Wage arrears — a cause of social unrest in the 1990s — jumped nearly 50 percent last month, affecting half a million people, and officials said they would even cut spending on hosting the 2014 Winter Olympics, previously seen as sacred.

The previous day brought news of a record slump in industrial output in January as companies idled factories and cut working weeks in the face of slumping demand.

The Economy Ministry responded by slashing its outlook for the once buoyant economy, despite keeping unchanged its oil price forecast of $41 per barrel for 2009 and a currency exchange rate assumption of 35.2 rouble per dollar.

"The GDP forecast has worsened to minus 2.2 percent (from minus 0.2 percent)," Interfax news agency quoted Deputy Economy Minister Andrei Klepach as saying on Tuesday.

Such a deterioration would be in sharp contrast with previous years when gross domestic product grew at between 6 and 7 percent.
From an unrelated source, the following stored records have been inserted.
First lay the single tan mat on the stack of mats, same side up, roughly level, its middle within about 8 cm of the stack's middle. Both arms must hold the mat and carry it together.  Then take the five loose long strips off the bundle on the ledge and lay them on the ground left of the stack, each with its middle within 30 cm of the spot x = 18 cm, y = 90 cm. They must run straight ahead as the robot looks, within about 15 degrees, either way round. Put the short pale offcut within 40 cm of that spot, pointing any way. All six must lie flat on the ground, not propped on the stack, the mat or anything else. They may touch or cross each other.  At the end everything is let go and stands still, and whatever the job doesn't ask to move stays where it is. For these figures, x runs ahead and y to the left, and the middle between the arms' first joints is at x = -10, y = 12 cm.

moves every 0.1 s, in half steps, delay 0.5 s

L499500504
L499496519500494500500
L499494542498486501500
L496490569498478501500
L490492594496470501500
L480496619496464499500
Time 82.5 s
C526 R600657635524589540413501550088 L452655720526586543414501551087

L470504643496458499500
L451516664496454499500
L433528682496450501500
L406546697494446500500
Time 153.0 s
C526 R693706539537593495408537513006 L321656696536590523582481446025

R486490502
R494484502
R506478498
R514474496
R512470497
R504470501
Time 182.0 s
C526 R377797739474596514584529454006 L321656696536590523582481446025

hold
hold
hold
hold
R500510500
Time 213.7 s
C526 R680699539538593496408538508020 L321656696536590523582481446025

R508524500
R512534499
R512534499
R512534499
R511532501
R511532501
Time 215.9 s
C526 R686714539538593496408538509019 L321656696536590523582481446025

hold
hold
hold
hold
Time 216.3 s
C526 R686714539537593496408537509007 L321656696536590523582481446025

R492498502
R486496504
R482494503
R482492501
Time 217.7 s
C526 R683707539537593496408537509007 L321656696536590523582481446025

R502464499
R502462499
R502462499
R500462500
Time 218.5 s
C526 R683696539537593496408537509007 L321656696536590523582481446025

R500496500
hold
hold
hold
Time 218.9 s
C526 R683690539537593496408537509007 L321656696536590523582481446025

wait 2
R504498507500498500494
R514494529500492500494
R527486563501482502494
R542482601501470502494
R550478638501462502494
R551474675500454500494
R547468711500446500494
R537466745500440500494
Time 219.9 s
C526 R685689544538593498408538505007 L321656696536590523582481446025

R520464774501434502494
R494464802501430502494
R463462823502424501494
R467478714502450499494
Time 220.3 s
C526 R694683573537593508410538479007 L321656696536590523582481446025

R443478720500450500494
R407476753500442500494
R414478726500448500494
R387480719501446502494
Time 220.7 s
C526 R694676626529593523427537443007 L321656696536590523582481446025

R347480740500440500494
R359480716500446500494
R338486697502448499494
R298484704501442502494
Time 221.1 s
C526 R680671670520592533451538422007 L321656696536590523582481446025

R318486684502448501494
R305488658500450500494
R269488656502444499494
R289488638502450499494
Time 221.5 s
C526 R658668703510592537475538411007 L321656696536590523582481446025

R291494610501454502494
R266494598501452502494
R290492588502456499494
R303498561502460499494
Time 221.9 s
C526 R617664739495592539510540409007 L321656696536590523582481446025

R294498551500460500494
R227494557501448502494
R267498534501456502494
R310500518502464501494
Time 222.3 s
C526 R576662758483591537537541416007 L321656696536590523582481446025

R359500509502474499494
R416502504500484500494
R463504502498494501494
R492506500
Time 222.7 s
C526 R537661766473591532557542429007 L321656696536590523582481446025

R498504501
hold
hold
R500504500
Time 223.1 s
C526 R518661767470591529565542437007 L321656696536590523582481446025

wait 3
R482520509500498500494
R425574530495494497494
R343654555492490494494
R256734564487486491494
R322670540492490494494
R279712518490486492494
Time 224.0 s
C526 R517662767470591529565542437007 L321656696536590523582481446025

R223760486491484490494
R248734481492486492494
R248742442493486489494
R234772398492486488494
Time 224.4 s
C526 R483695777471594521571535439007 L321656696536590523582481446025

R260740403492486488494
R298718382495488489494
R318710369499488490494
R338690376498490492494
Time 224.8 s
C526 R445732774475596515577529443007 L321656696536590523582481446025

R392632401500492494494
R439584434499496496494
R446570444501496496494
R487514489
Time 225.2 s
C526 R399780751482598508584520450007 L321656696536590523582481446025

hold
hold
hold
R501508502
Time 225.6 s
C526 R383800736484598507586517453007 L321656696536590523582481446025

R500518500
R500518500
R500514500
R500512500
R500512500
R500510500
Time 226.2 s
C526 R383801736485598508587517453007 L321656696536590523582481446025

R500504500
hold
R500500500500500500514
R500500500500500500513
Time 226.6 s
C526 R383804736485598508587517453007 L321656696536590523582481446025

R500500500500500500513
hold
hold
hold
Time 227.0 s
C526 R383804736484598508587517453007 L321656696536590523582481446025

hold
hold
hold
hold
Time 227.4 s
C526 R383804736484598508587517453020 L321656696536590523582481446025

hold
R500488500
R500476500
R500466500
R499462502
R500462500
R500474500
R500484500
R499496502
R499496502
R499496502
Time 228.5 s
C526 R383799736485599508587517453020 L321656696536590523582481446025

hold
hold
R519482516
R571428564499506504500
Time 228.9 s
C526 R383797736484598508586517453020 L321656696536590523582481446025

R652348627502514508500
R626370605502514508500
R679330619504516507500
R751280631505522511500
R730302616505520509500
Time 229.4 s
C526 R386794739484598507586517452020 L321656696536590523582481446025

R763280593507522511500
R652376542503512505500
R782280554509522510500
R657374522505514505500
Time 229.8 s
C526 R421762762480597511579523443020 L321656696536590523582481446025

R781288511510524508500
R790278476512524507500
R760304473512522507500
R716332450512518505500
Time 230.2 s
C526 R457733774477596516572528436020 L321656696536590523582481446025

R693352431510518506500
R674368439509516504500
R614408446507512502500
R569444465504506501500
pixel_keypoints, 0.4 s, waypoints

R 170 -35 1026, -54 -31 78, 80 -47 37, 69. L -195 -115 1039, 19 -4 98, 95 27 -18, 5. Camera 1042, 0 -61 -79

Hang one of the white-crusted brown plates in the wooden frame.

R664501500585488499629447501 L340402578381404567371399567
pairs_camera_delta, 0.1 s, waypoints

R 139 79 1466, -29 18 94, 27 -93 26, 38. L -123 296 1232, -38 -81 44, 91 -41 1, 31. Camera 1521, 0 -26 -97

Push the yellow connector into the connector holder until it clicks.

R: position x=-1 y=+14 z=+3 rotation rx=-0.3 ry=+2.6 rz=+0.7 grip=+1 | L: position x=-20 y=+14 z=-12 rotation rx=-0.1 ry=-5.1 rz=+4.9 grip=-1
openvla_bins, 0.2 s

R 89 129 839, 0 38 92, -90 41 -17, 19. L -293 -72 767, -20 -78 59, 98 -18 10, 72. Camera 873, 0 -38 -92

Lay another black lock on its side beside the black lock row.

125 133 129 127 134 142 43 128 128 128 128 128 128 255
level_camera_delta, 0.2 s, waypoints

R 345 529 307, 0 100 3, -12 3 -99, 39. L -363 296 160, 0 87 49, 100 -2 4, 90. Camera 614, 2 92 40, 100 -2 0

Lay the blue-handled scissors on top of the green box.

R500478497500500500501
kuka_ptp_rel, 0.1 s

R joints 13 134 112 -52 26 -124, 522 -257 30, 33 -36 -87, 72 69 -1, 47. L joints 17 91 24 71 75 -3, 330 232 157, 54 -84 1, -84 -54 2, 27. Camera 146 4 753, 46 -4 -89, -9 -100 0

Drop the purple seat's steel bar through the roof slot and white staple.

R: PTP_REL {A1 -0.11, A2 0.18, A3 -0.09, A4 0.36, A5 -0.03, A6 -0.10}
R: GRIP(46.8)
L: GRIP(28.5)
Even in 2008 it grew by 5.6 percent despite a sharp downturn in the fourth quarter.

The slump in oil prices, flight of investors from emerging markets and the drying up of foreign funding sources due to the credit crunch mean that Russia is heading for its worst year since the sovereign default and currency collapse of 1998.

In 1998, Russian GDP contracted 5.3 percent, according to the International Monetary Fund data.

"Winter may be approaching an end in some parts of the northern hemisphere but in Russia it is likely to get worse before improving," Uralsib analyst Chris Weafer said in a client note. "The same can be said about the economy, except that the fact of worse to come is a certainty rather than just likely."

CREDIT RISK

Worries about the economy and about companies' abilities to cope with some $500 billion in outstanding foreign debt has brought Russia's first sovereign downgrades in a decade — Standard & Poor's in December followed by Fitch this month. "Our expectations for 2009 for GDP — it will fall nominally in dollar terms by 20 percent," Alexei Novikov, head of S&P in Russia, told a conference on Tuesday, adding that currently the size of the economy was around $1.3 trillion.

"The fall in GDP…could be an extra factor of credit risk."

He said that in rouble terms real, inflation-adjusted GDP would likely contract 2-3 percent this year.

The rouble has fallen by around 35 percent against the dollar since mid-2008 but strengthened a bit in early February after briefly touching the central bank's support level.

On Tuesday, it weakened again, drawing little cheer from the data, but also reacting to central bank comments that it will not allow large currency gains as well as excessive falls.

The rouble fell 2 percent to 40.25 versus a euro-dollar basket, extending Monday's 1.5 percent fall and edging back towards the boundary of its 26-41 trading band.

"We will smooth out excessive volatility with our interventions," the central bank's first deputy chairman Alexei Ulyukayev told Reuters on Monday, forecasting the rouble will trade around 39-41 per basket in the near future.

Russian main stocks indexes, MICEX and RTS, fell over 5 percent, prompting the exchanges to suspend share trade limit down for an hour.

"Against that backdrop, and the unrelenting flow of bad news in international markets, there is simply no prospect of an extended rally in equities at this time," Uralsib's Weafer said.

The economic crisis has also heightened political tensions in Russia, as politicians argue over how much of the remaining $400 billion of reserves should be spent on helping the economy, and which sectors or measures should be prioritised.

Moscow's mayor Yuri Luzhkov accused the federal government on Tuesday of making the financial crisis worse with its economic policies, renewing a battle between economic liberals and rivals who favour a bigger state role.

Tensions over spending mean that a month-and-a-half into the year, officials are still working on a revised 2009 budget, which is expected to see a sharp cut in infrastructure spending.